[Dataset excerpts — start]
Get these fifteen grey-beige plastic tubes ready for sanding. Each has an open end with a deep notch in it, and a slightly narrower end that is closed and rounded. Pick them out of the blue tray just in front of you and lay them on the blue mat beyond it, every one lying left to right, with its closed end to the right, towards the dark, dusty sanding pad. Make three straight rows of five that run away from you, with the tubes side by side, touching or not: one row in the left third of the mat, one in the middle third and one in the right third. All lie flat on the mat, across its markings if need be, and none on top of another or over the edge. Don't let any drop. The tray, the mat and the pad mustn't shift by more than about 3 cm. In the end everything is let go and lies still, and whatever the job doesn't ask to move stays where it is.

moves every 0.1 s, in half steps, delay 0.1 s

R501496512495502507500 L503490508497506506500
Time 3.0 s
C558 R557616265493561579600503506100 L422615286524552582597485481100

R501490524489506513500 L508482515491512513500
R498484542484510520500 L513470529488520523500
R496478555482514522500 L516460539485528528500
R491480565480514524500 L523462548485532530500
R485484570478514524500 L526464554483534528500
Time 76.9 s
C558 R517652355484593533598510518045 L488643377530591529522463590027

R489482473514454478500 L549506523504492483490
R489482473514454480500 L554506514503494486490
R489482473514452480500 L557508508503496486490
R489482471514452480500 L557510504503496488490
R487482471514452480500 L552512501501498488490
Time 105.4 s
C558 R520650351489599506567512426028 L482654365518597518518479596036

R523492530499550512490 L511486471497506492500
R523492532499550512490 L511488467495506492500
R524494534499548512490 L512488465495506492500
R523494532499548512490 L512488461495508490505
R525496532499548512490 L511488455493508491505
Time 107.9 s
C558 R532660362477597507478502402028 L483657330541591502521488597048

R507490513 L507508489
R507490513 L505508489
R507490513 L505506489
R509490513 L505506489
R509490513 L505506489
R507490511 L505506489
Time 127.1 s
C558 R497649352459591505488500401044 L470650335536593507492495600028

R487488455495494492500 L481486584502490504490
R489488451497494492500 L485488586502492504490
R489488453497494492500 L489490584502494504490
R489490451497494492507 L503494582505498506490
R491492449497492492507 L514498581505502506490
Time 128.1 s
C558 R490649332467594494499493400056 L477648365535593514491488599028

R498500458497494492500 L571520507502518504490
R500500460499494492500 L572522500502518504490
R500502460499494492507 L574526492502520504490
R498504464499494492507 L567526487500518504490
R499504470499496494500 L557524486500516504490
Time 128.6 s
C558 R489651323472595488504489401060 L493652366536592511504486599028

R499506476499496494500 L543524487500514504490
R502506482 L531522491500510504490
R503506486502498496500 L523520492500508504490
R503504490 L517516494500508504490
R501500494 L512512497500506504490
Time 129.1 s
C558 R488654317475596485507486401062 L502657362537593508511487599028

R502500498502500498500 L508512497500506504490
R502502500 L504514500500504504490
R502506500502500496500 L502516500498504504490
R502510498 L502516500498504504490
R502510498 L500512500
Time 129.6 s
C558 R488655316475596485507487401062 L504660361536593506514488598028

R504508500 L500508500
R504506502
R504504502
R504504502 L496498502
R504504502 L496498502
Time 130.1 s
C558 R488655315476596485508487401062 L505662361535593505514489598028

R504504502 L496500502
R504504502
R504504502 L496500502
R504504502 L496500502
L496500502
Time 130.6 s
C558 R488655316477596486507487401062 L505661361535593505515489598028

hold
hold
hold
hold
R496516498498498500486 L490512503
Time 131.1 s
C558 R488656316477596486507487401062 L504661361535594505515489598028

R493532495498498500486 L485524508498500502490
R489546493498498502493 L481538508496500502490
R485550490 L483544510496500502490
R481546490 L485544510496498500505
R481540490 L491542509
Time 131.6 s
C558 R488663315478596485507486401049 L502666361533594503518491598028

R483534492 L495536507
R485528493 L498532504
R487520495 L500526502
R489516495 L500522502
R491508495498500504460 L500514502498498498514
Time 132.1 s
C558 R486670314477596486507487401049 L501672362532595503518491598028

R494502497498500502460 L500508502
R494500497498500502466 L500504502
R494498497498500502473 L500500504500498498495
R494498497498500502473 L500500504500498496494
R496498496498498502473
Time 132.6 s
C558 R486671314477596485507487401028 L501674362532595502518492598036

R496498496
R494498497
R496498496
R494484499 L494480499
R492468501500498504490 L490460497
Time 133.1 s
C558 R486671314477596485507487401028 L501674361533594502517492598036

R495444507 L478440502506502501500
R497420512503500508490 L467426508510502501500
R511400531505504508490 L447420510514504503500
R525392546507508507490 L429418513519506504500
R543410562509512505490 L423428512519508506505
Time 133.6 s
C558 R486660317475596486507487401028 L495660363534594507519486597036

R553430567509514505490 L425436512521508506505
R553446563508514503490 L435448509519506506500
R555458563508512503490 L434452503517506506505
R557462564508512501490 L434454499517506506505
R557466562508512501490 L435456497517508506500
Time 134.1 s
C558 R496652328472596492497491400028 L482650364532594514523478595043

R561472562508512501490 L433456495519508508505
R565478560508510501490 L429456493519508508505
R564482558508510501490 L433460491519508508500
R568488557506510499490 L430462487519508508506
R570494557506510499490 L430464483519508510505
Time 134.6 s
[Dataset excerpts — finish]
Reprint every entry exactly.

Get these fifteen grey-beige plastic tubes ready for sanding. Each has an open end with a deep notch in it, and a slightly narrower end that is closed and rounded. Pick them out of the blue tray just in front of you and lay them on the blue mat beyond it, every one lying left to right, with its closed end to the right, towards the dark, dusty sanding pad. Make three straight rows of five that run away from you, with the tubes side by side, touching or not: one row in the left third of the mat, one in the middle third and one in the right third. All lie flat on the mat, across its markings if need be, and none on top of another or over the edge. Don't let any drop. The tray, the mat and the pad mustn't shift by more than about 3 cm. In the end everything is let go and lies still, and whatever the job doesn't ask to move stays where it is.

moves every 0.1 s, in half steps, delay 0.1 s

R501496512495502507500 L503490508497506506500
Time 3.0 s
C558 R557616265493561579600503506100 L422615286524552582597485481100

R501490524489506513500 L508482515491512513500
R498484542484510520500 L513470529488520523500
R496478555482514522500 L516460539485528528500
R491480565480514524500 L523462548485532530500
R485484570478514524500 L526464554483534528500
Time 76.9 s
C558 R517652355484593533598510518045 L488643377530591529522463590027

R489482473514454478500 L549506523504492483490
R489482473514454480500 L554506514503494486490
R489482473514452480500 L557508508503496486490
R489482471514452480500 L557510504503496488490
R487482471514452480500 L552512501501498488490
Time 105.4 s
C558 R520650351489599506567512426028 L482654365518597518518479596036

R523492530499550512490 L511486471497506492500
R523492532499550512490 L511488467495506492500
R524494534499548512490 L512488465495506492500
R523494532499548512490 L512488461495508490505
R525496532499548512490 L511488455493508491505
Time 107.9 s
C558 R532660362477597507478502402028 L483657330541591502521488597048

R507490513 L507508489
R507490513 L505508489
R507490513 L505506489
R509490513 L505506489
R509490513 L505506489
R507490511 L505506489
Time 127.1 s
C558 R497649352459591505488500401044 L470650335536593507492495600028

R487488455495494492500 L481486584502490504490
R489488451497494492500 L485488586502492504490
R489488453497494492500 L489490584502494504490
R489490451497494492507 L503494582505498506490
R491492449497492492507 L514498581505502506490
Time 128.1 s
C558 R490649332467594494499493400056 L477648365535593514491488599028

R498500458497494492500 L571520507502518504490
R500500460499494492500 L572522500502518504490
R500502460499494492507 L574526492502520504490
R498504464499494492507 L567526487500518504490
R499504470499496494500 L557524486500516504490
Time 128.6 s
C558 R489651323472595488504489401060 L493652366536592511504486599028

R499506476499496494500 L543524487500514504490
R502506482 L531522491500510504490
R503506486502498496500 L523520492500508504490
R503504490 L517516494500508504490
R501500494 L512512497500506504490
Time 129.1 s
C558 R488654317475596485507486401062 L502657362537593508511487599028

R502500498502500498500 L508512497500506504490
R502502500 L504514500500504504490
R502506500502500496500 L502516500498504504490
R502510498 L502516500498504504490
R502510498 L500512500
Time 129.6 s
C558 R488655316475596485507487401062 L504660361536593506514488598028

R504508500 L500508500
R504506502
R504504502
R504504502 L496498502
R504504502 L496498502
Time 130.1 s
C558 R488655315476596485508487401062 L505662361535593505514489598028

R504504502 L496500502
R504504502
R504504502 L496500502
R504504502 L496500502
L496500502
Time 130.6 s
C558 R488655316477596486507487401062 L505661361535593505515489598028

hold
hold
hold
hold
R496516498498498500486 L490512503
Time 131.1 s
C558 R488656316477596486507487401062 L504661361535594505515489598028

R493532495498498500486 L485524508498500502490
R489546493498498502493 L481538508496500502490
R485550490 L483544510496500502490
R481546490 L485544510496498500505
R481540490 L491542509
Time 131.6 s
C558 R488663315478596485507486401049 L502666361533594503518491598028

R483534492 L495536507
R485528493 L498532504
R487520495 L500526502
R489516495 L500522502
R491508495498500504460 L500514502498498498514
Time 132.1 s
C558 R486670314477596486507487401049 L501672362532595503518491598028

R494502497498500502460 L500508502
R494500497498500502466 L500504502
R494498497498500502473 L500500504500498498495
R494498497498500502473 L500500504500498496494
R496498496498498502473
Time 132.6 s
C558 R486671314477596485507487401028 L501674362532595502518492598036

R496498496
R494498497
R496498496
R494484499 L494480499
R492468501500498504490 L490460497
Time 133.1 s
C558 R486671314477596485507487401028 L501674361533594502517492598036

R495444507 L478440502506502501500
R497420512503500508490 L467426508510502501500
R511400531505504508490 L447420510514504503500
R525392546507508507490 L429418513519506504500
R543410562509512505490 L423428512519508506505
Time 133.6 s
C558 R486660317475596486507487401028 L495660363534594507519486597036

R553430567509514505490 L425436512521508506505
R553446563508514503490 L435448509519506506500
R555458563508512503490 L434452503517506506505
R557462564508512501490 L434454499517506506505
R557466562508512501490 L435456497517508506500
Time 134.1 s
C558 R496652328472596492497491400028 L482650364532594514523478595043

R561472562508512501490 L433456495519508508505
R565478560508510501490 L429456493519508508505
R564482558508510501490 L433460491519508508500
R568488557506510499490 L430462487519508508506
R570494557506510499490 L430464483519508510505
Time 134.6 s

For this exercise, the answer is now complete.